None of those people need a chat AI. They need fast, narrow ML that runs in their browser tab and respects their camera.
Why no LLM — yet
ASL Tech does not need a large language model to do its job. The classification task is narrow: take a hand shape, output a letter. A small CNN solves that at 30+ frames per second on a laptop.
Adding an LLM would mean every frame becomes a network request to an inference endpoint, real money per call, and a feedback loop too slow for a live camera. The right architecture for this kind of tool is fast ML at the edge, a frozen model running in the browser, and a language model only where flexible reasoning actually adds value.
A future version could pipe full sentences from the ASL stream into a language model for translation polish or grammar repair. That is a separate concern, layered on top, not baked into the perception loop.
The bottom line
Machine learning is not magic. It is weighted matrix multiplications, applied to tensors, repeated layer after layer, optimised to run on a GPU in your browser tab.
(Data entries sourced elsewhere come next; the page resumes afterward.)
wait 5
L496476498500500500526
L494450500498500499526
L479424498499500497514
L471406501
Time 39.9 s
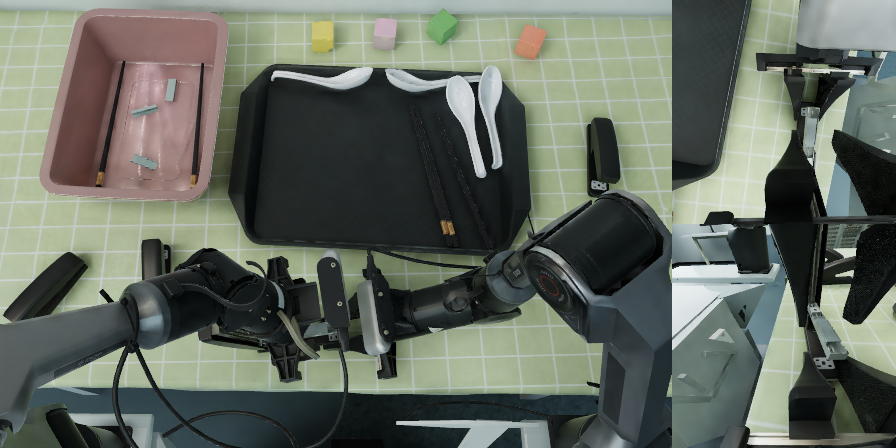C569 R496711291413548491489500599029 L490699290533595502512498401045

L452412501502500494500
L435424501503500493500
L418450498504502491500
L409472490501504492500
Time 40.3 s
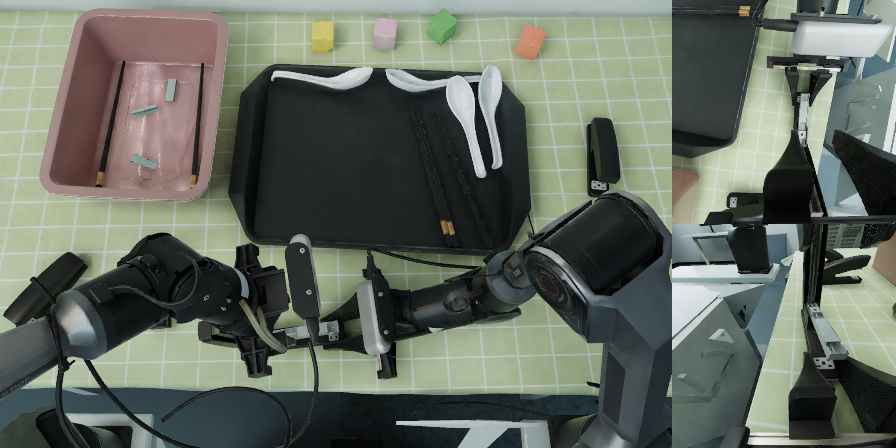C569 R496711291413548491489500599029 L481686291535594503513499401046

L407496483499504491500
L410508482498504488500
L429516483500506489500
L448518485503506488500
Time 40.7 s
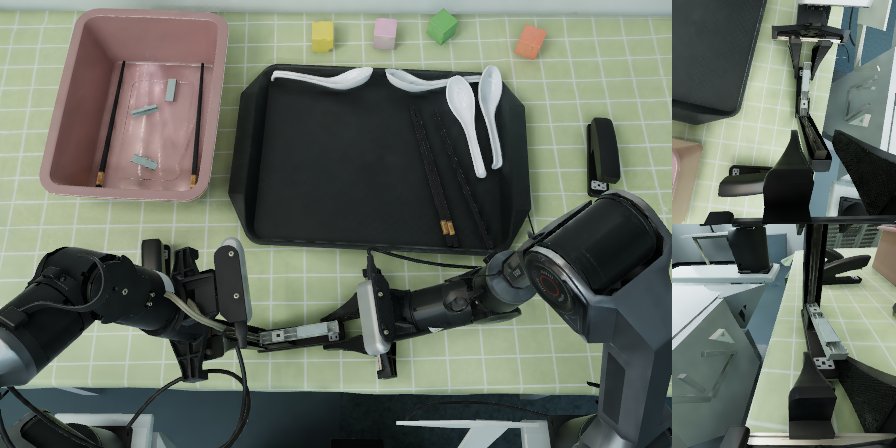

Once you see the math, the mystery drops out. A webcam frame becomes a grid of brightness numbers. Numbers move through layers. Each layer is a matrix multiply plus a non-linearity. The output is a probability distribution. You read the highest one and call it a prediction.
That is the entire trick. Build the tool for the person who needs it. Ship it before dinner.
Try ASL Tech in a browser, give the page permission to use your camera, and watch the prediction update live. Nothing leaves the page. The whole thing is TensorFlow.js running locally.